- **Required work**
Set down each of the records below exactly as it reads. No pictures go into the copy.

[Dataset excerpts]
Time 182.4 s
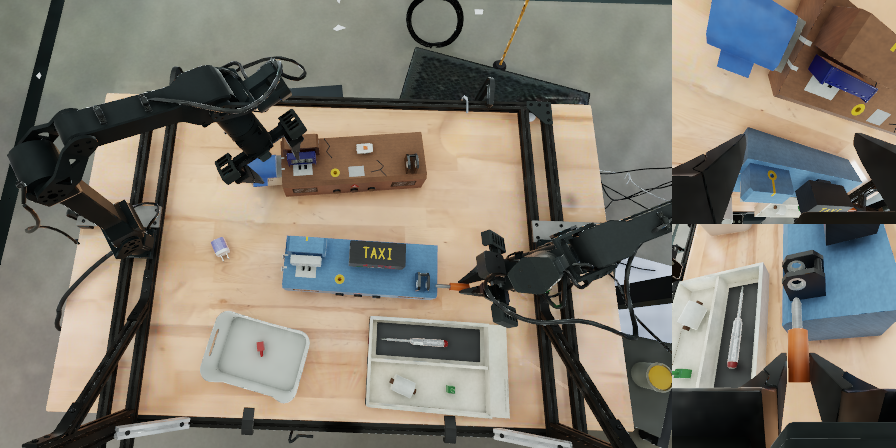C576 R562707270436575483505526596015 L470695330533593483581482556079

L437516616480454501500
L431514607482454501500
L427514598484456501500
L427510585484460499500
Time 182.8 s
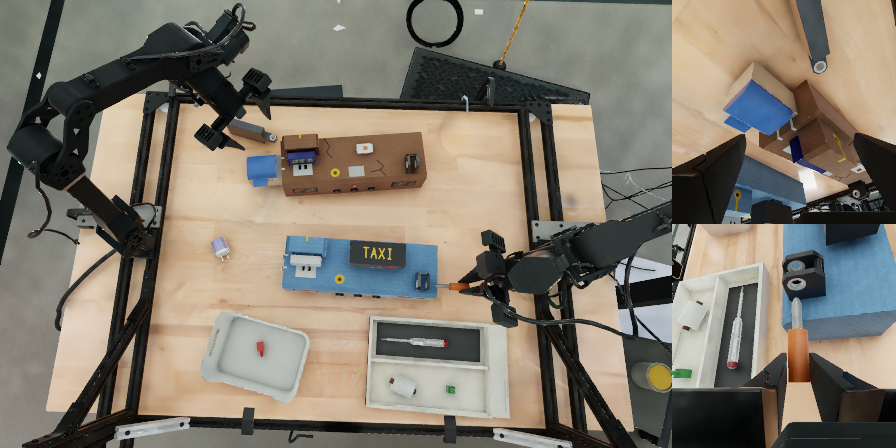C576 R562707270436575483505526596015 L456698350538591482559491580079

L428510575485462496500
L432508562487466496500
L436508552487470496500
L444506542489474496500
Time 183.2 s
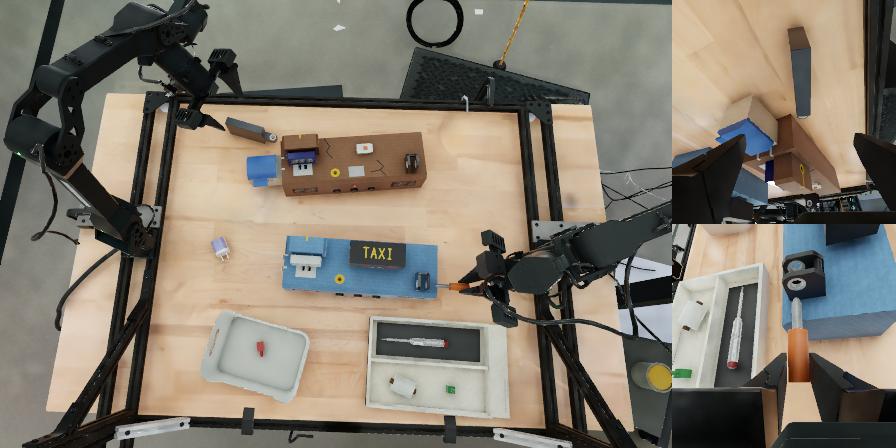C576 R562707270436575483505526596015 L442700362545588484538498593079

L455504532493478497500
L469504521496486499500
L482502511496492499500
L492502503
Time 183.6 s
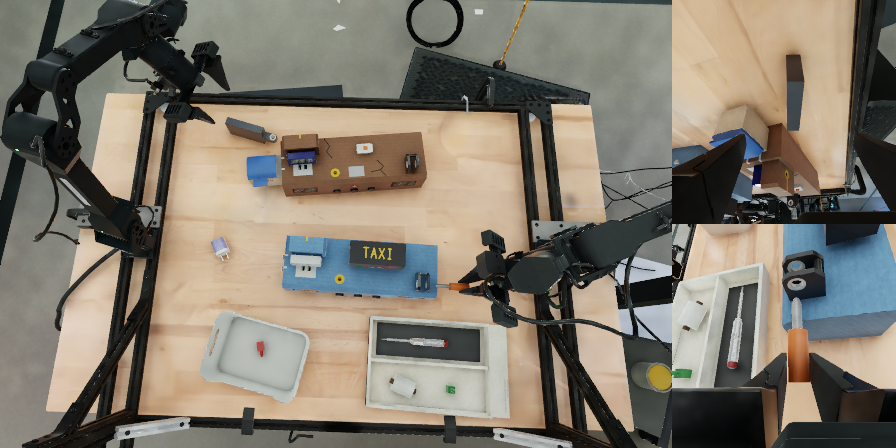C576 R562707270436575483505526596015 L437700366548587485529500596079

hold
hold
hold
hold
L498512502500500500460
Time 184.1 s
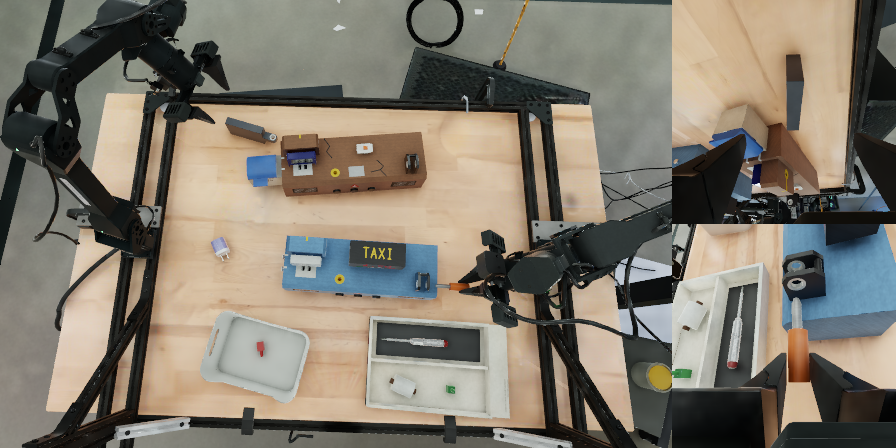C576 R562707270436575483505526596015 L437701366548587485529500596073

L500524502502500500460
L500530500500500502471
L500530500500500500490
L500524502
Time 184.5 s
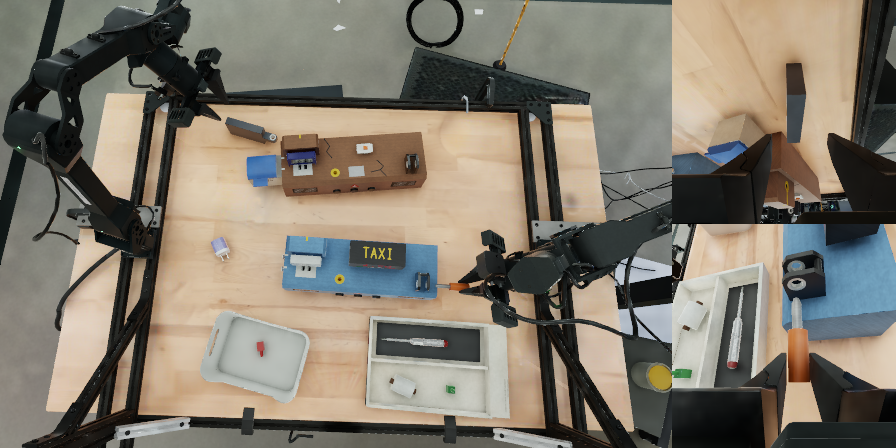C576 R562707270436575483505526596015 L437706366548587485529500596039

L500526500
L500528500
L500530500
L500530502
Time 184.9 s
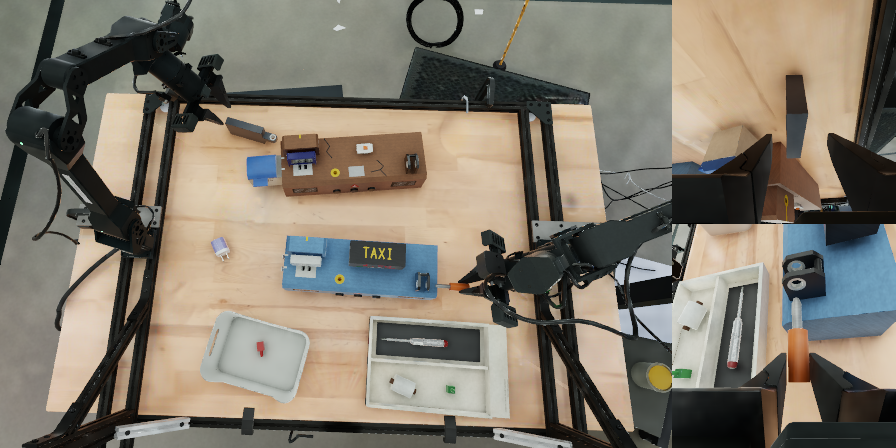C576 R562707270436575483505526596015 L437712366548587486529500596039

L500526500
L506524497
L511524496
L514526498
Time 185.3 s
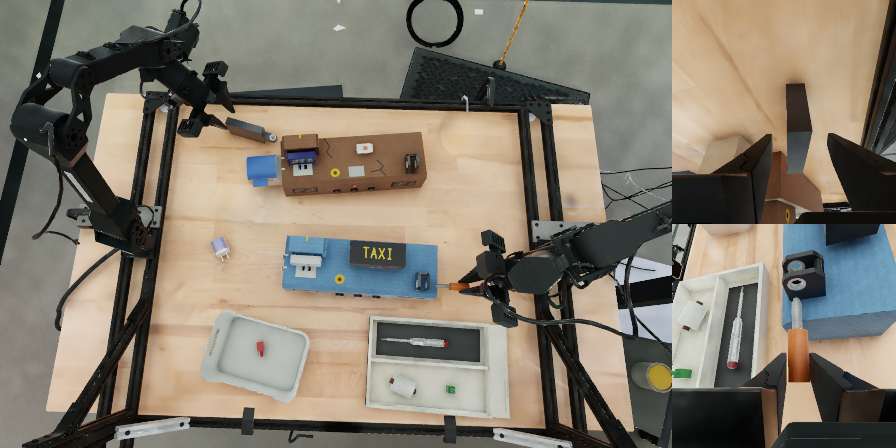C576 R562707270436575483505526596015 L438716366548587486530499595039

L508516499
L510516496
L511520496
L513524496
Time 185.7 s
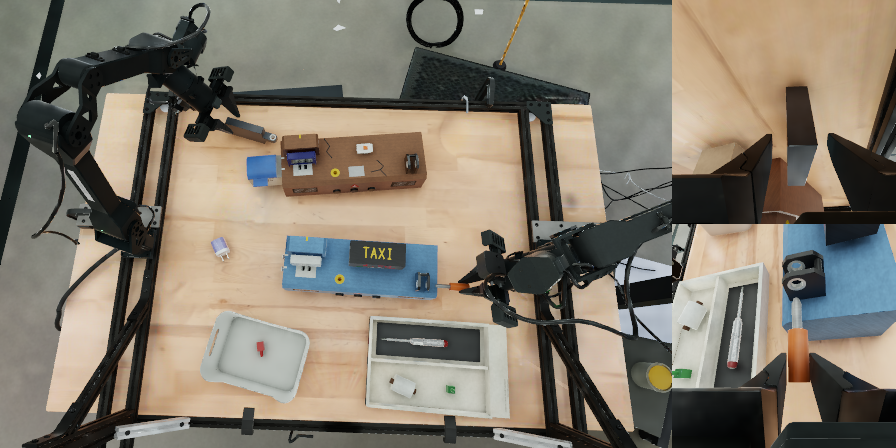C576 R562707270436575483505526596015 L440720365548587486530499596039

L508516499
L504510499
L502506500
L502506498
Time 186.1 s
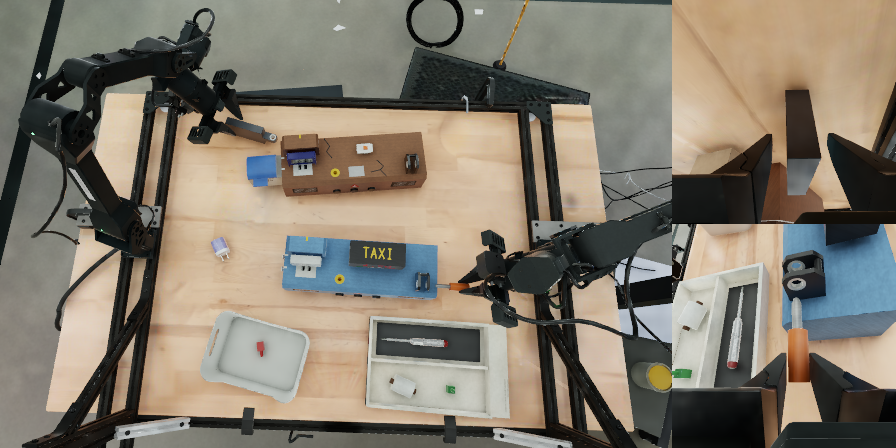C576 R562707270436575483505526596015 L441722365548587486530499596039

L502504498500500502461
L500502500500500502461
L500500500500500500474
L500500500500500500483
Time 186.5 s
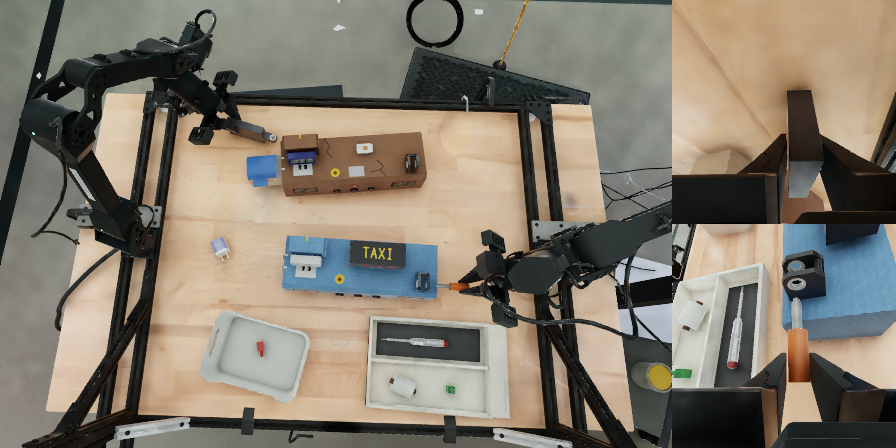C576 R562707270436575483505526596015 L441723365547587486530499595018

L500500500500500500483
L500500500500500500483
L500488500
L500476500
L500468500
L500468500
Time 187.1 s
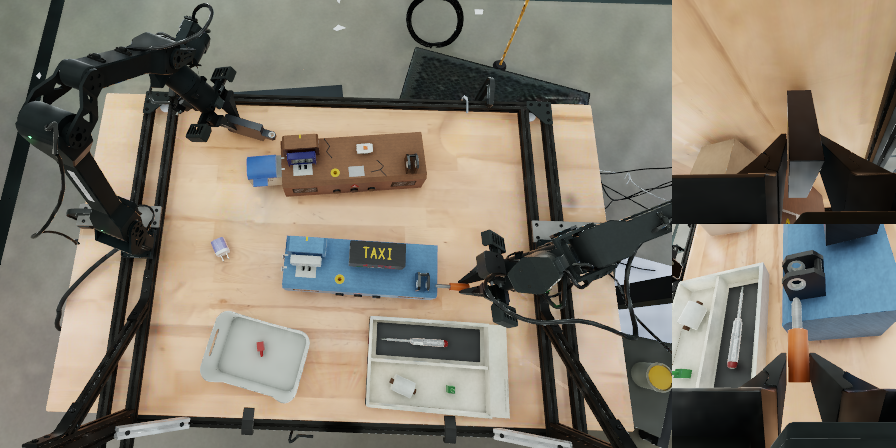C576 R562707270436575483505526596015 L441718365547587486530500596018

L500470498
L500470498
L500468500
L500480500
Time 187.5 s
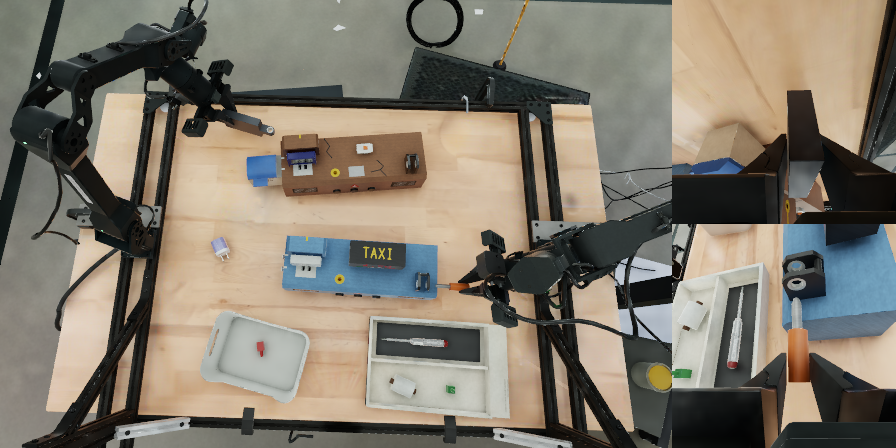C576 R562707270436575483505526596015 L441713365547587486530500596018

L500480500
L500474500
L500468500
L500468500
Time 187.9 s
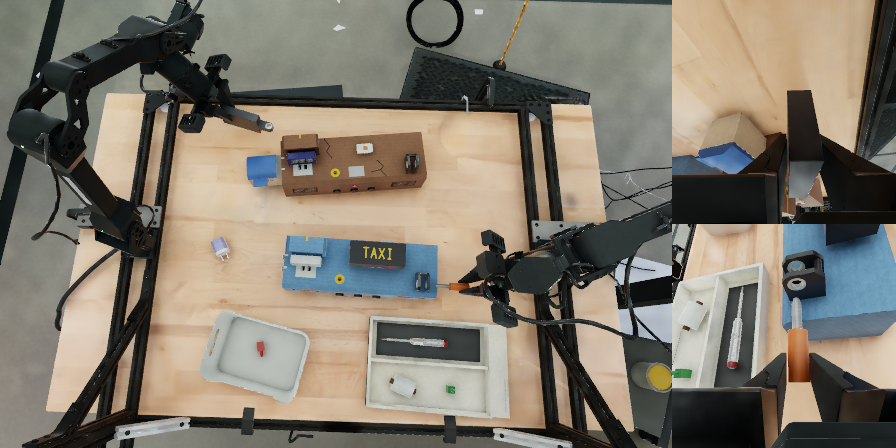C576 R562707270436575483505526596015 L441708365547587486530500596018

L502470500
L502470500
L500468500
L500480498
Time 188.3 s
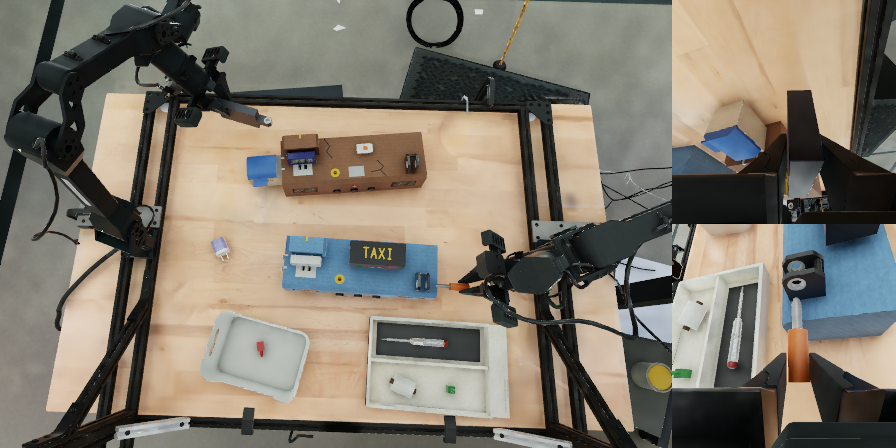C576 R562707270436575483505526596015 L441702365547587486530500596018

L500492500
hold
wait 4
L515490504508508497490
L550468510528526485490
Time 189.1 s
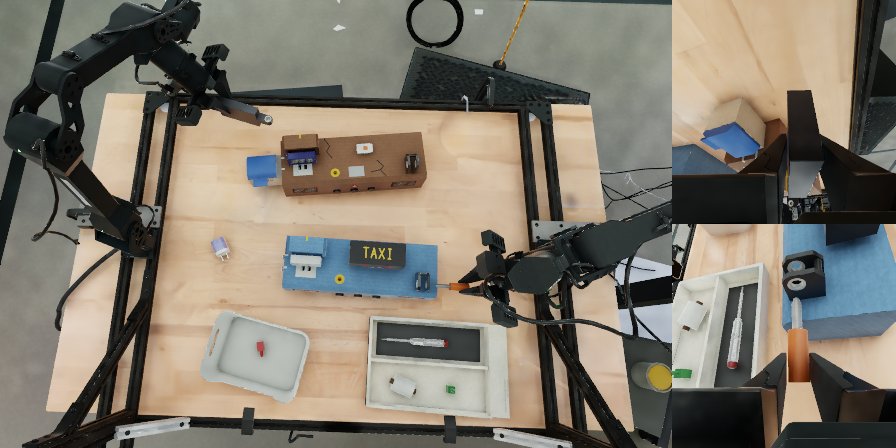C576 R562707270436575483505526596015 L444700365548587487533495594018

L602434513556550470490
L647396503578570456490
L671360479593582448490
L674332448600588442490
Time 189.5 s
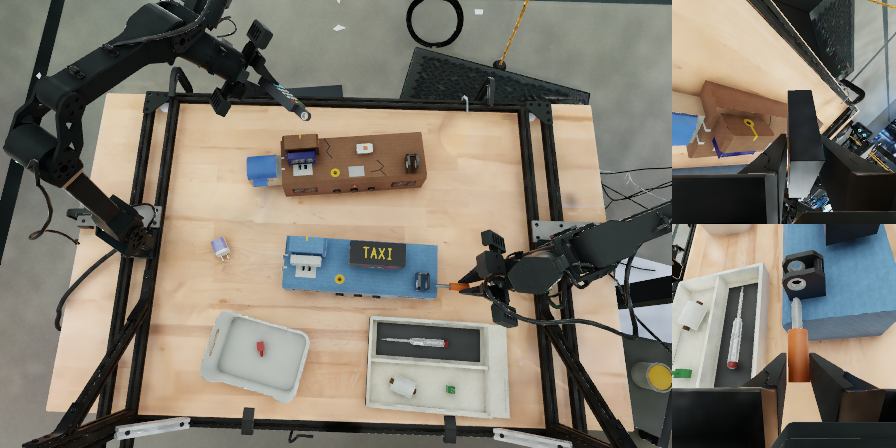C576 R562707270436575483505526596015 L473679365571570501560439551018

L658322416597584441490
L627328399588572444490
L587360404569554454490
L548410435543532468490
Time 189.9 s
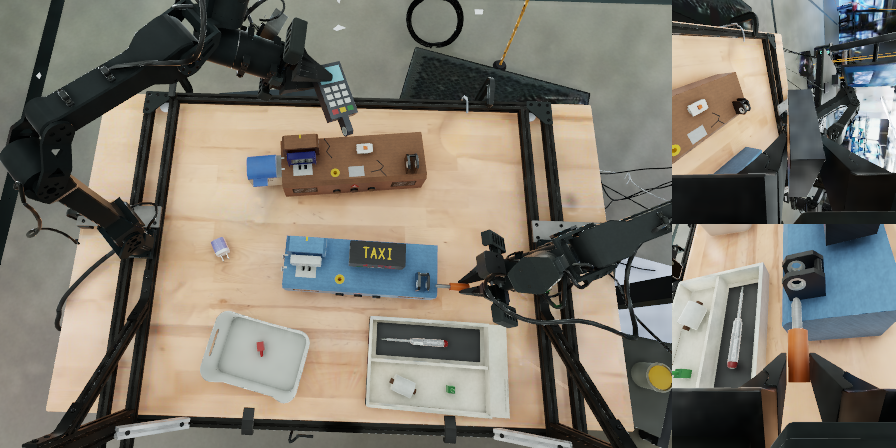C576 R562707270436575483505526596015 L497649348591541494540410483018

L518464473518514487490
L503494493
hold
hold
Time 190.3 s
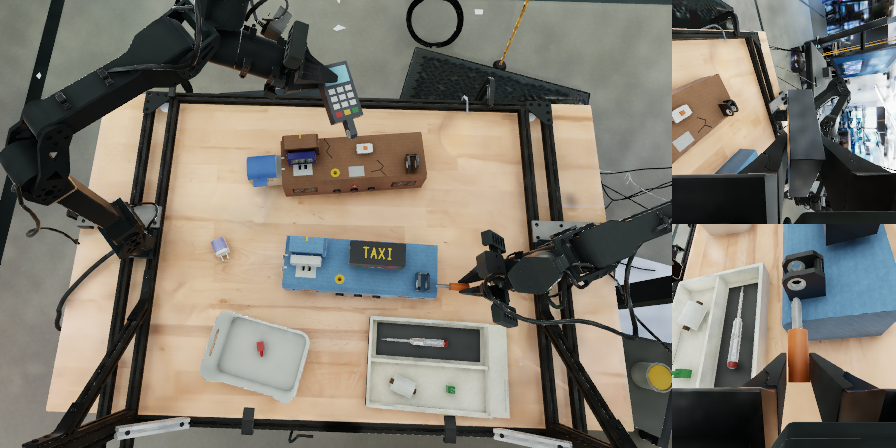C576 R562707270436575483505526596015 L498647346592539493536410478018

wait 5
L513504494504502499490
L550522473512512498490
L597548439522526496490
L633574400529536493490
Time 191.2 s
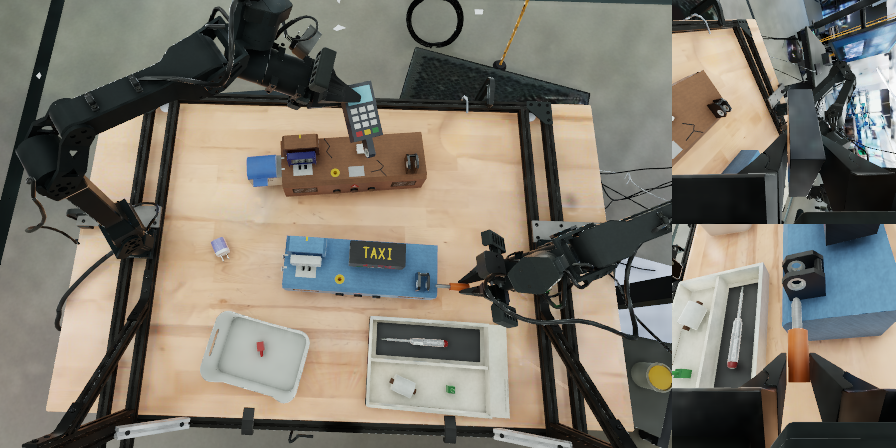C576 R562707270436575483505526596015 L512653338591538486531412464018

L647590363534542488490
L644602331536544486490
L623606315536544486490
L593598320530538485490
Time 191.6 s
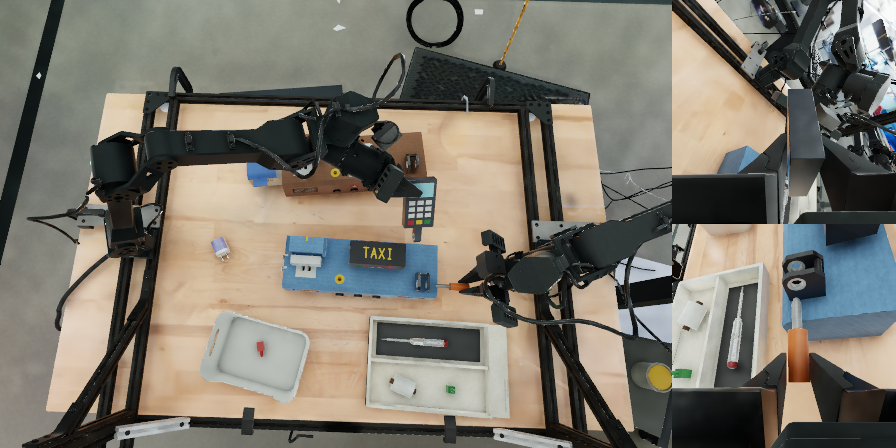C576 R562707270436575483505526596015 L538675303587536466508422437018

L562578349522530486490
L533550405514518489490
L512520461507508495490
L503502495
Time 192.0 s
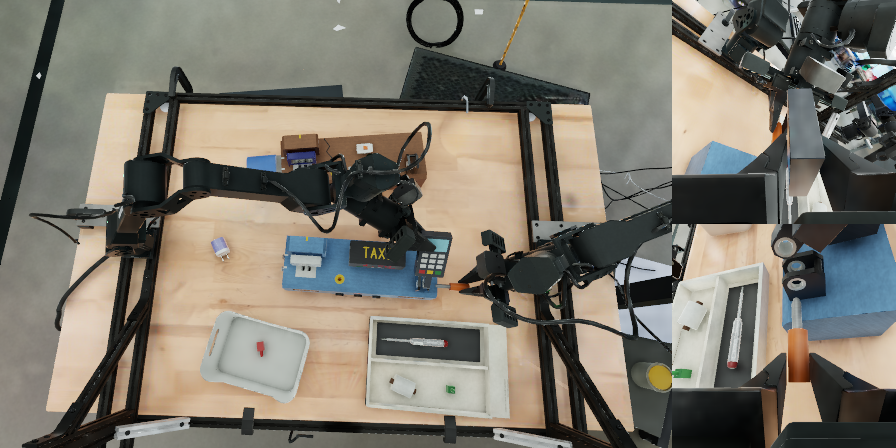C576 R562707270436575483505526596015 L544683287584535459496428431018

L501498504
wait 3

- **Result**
Time 182.4 s
C576 R562707270436575483505526596015 L470695330533593483581482556079

L437516616480454501500
L431514607482454501500
L427514598484456501500
L427510585484460499500
Time 182.8 s
C576 R562707270436575483505526596015 L456698350538591482559491580079

L428510575485462496500
L432508562487466496500
L436508552487470496500
L444506542489474496500
Time 183.2 s
C576 R562707270436575483505526596015 L442700362545588484538498593079

L455504532493478497500
L469504521496486499500
L482502511496492499500
L492502503
Time 183.6 s
C576 R562707270436575483505526596015 L437700366548587485529500596079

hold
hold
hold
hold
L498512502500500500460
Time 184.1 s
C576 R562707270436575483505526596015 L437701366548587485529500596073

L500524502502500500460
L500530500500500502471
L500530500500500500490
L500524502
Time 184.5 s
C576 R562707270436575483505526596015 L437706366548587485529500596039

L500526500
L500528500
L500530500
L500530502
Time 184.9 s
C576 R562707270436575483505526596015 L437712366548587486529500596039

L500526500
L506524497
L511524496
L514526498
Time 185.3 s
C576 R562707270436575483505526596015 L438716366548587486530499595039

L508516499
L510516496
L511520496
L513524496
Time 185.7 s
C576 R562707270436575483505526596015 L440720365548587486530499596039

L508516499
L504510499
L502506500
L502506498
Time 186.1 s
C576 R562707270436575483505526596015 L441722365548587486530499596039

L502504498500500502461
L500502500500500502461
L500500500500500500474
L500500500500500500483
Time 186.5 s
C576 R562707270436575483505526596015 L441723365547587486530499595018

L500500500500500500483
L500500500500500500483
L500488500
L500476500
L500468500
L500468500
Time 187.1 s
C576 R562707270436575483505526596015 L441718365547587486530500596018

L500470498
L500470498
L500468500
L500480500
Time 187.5 s
C576 R562707270436575483505526596015 L441713365547587486530500596018

L500480500
L500474500
L500468500
L500468500
Time 187.9 s
C576 R562707270436575483505526596015 L441708365547587486530500596018

L502470500
L502470500
L500468500
L500480498
Time 188.3 s
C576 R562707270436575483505526596015 L441702365547587486530500596018

L500492500
hold
wait 4
L515490504508508497490
L550468510528526485490
Time 189.1 s
C576 R562707270436575483505526596015 L444700365548587487533495594018

L602434513556550470490
L647396503578570456490
L671360479593582448490
L674332448600588442490
Time 189.5 s
C576 R562707270436575483505526596015 L473679365571570501560439551018

L658322416597584441490
L627328399588572444490
L587360404569554454490
L548410435543532468490
Time 189.9 s
C576 R562707270436575483505526596015 L497649348591541494540410483018

L518464473518514487490
L503494493
hold
hold
Time 190.3 s
C576 R562707270436575483505526596015 L498647346592539493536410478018

wait 5
L513504494504502499490
L550522473512512498490
L597548439522526496490
L633574400529536493490
Time 191.2 s
C576 R562707270436575483505526596015 L512653338591538486531412464018

L647590363534542488490
L644602331536544486490
L623606315536544486490
L593598320530538485490
Time 191.6 s
C576 R562707270436575483505526596015 L538675303587536466508422437018

L562578349522530486490
L533550405514518489490
L512520461507508495490
L503502495
Time 192.0 s
C576 R562707270436575483505526596015 L544683287584535459496428431018

L501498504
wait 3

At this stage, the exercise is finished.